L'article suivant sur l'eugénisme nazi est un extrait du livre de Richard WeikartLa religion d'Hitler: les croyances tordues qui ont conduit le troisième Reich. Il est disponible à la commande dès maintenant sur Amazon et Barnes & Noble.


Les origines des croyances eugéniques

Les vues d'Hitler sur l'eugénisme étaient basées sur des politiques sociales qui plaçaient l'amélioration biologique de la race aryenne, ou la «race maîtresse» germanique par l'eugénisme, au centre de la croyance nazie. Mais Hitler n'a pas créé ces vues. Il a simplement mis en œuvre des idées politiques qui ont circulé dans le monde occidental à la fin du XIXe et au début du XXe siècle.

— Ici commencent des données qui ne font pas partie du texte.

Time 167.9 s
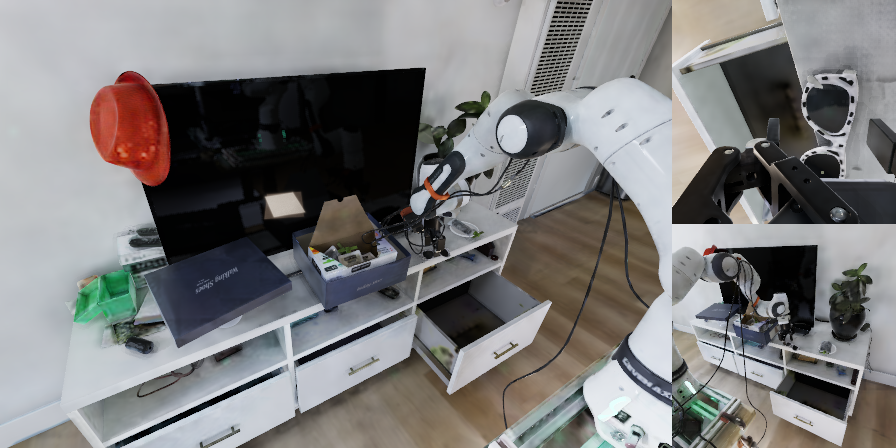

Les racines de l'idéologie nazie se trouvent dans Darwin, Nietzsche et le philosophe Houston Stewart Chamberlain. Ils se sont rendus à Hitler en passant par Julius Friedrich Lehmann, un éditeur munichois spécialisé dans les textes médicaux, ainsi que des œuvres diffusant le racisme scientifique et l'eugénisme. Lehmann s'est lié d'amitié avec Hitler au début des années 1920 et lui a envoyé des exemplaires inscrits de nombreux livres racistes produits par sa maison d'édition, y compris des livres qui ont popularisé l'anthropologie raciste. Lehmann a également publié la revue Deutschlands Erneuerung (Le renouveau de l'Allemagne), qui était rempli d'articles promouvant le racisme et l'eugénisme. Dans une circulaire de mars 1922, Hitler recommanda aux membres du parti nazi de lire ce journal et, en 1924, il en publia lui-même un article (en partie parce que la presse nazie avait été interdite à la suite du Beer Hall Putsch).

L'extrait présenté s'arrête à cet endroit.